En « accordant » tous les pendules, on peut mettre les châssis bout à bout, qui font alors un mouvement parfaitement synchrone et creusent ainsi le sillon par segments adjacents de 4 m.

Sur 40 m de bancs de taille on peut ainsi placer 10 châssis en production.

En « attaquant » la carrière sur ses huit couches géologiques en même temps ils avaient la possibilité de placer 80 châssis sur 40 m de longueur du banc de taille, ce qui laisse une grande souplesse d’organisation.

Se pose la question de l’évacuation des débris de taille dans un sillon de 17 cm de largeur.

L’inclinaison des couches géologiques dans l’axe N-S est de 5° par rapport à l’horizontale soit une pente de 10%. Il suffit alors depuis le point haut du sillon de faire couler un filet d’eau, qui va entraîner dans son déplacement les débris de taille au fur et à mesure qu’ils sont créées par les dents.
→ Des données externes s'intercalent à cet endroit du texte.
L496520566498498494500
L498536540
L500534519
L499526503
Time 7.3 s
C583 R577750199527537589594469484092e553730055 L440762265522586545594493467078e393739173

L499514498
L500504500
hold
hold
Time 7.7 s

Cette eau sera recueillie dans des bassins de décantations branchés sur les parties basses des sillons, puis réintroduite en partie haute.
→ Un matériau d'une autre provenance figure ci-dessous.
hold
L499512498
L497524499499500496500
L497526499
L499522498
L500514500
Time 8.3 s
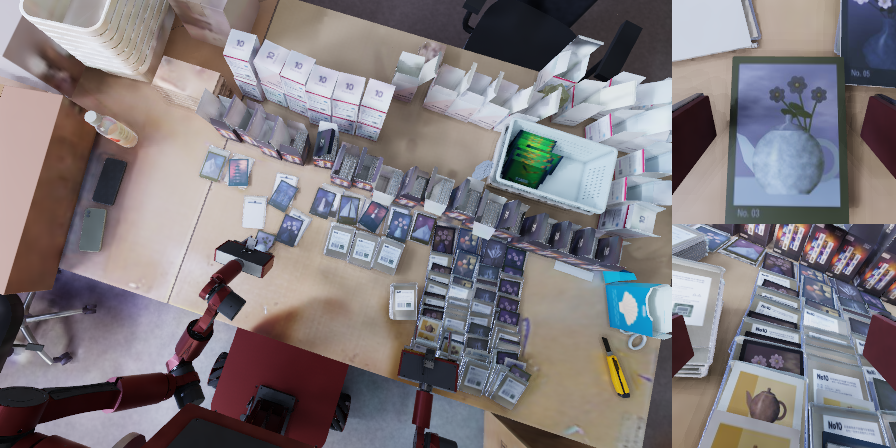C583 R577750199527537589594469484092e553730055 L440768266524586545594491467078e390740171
Pas de poussière, les débris de taille sont automatiquement compactés par décantation, il suffira plus tard de les mettre dans des sacs pour qu’ils circulent dans le circuit de manutention des blocs taillés.

Les sillons ayant été creusés jusqu’à la profondeur de la couche marneuse ou argileuse, il faut maintenant casser les murs pour en faire des blocs.

 

La méthode est de frapper un coup très fort au droit de la cassure que l’on souhaite obtenir.

Une cale de 17 cm, la largeur du sillon, est placée dans celui-ci pour bloquer la partie du mur que l’on veut épargner et de l’autre coté de cette cale mais à l’extérieur du mur, on place un bloc qui fait au moins la masse du bloc à détacher pour contrer la flexion du mur et éviter qu’il ne se casse ailleurs que là où on le veut.

Une fois ainsi « emmailloté » il reste à porter le « méga » coup de marteau.

Pour ceci les carriers auraient bien pu utiliser une fois encore la force de la pesanteur.

On peut imaginer une masse variable en fonction de l’épaisseur du mur, pour un mur de 0.7 m d’épaisseur un bloc pesant peut être de l’ordre d’une tonne, 2 fois plus pour un mur de 1.5 m d’épaisseur.

Cette masse est d’une forme parallélépipédique de 1 m de hauteur environ, en cuivre moulé avec un trou en son milieu pour pouvoir la suspendre à une corde et la faire tomber d’une certaine hauteur, par exemple 2 m sur la face du bloc à casser.

L’axe de la corde support est ajusté de telle façon qu’à l’arrêt le « marteau »repose exactement sur l’extérieur du mur au droit de la cassure à obtenir.

Il y avait mille façons de soulever la masse, j’en décris une pour l’exemple, mais plutôt qu’un long discours une animation permettra de comprendre.

casseMur

Admettons que l’axe soutenant la masse soit à 3 m de hauteur, comme le portique de soulèvement.

La masse élevée de 2 m va être relâchée brusquement et frapper la partie du mur visée.

Cette énergie va provoquer un déplacement, au début élastique, de la roche, mais ce déplacement élastique est trop faible pour absorber toute l’énergie, il sera suivi d’une rupture, suivant une ligne dont le profil dépend de l’homogénéité de la pierre.

Le bloc se désolidarise à la fois du reste du mur et de sa base de marne ou l’argile qui le supporte, il ne reste plus qu’à le faire reposer sur son châssis de transport et l’évacuer.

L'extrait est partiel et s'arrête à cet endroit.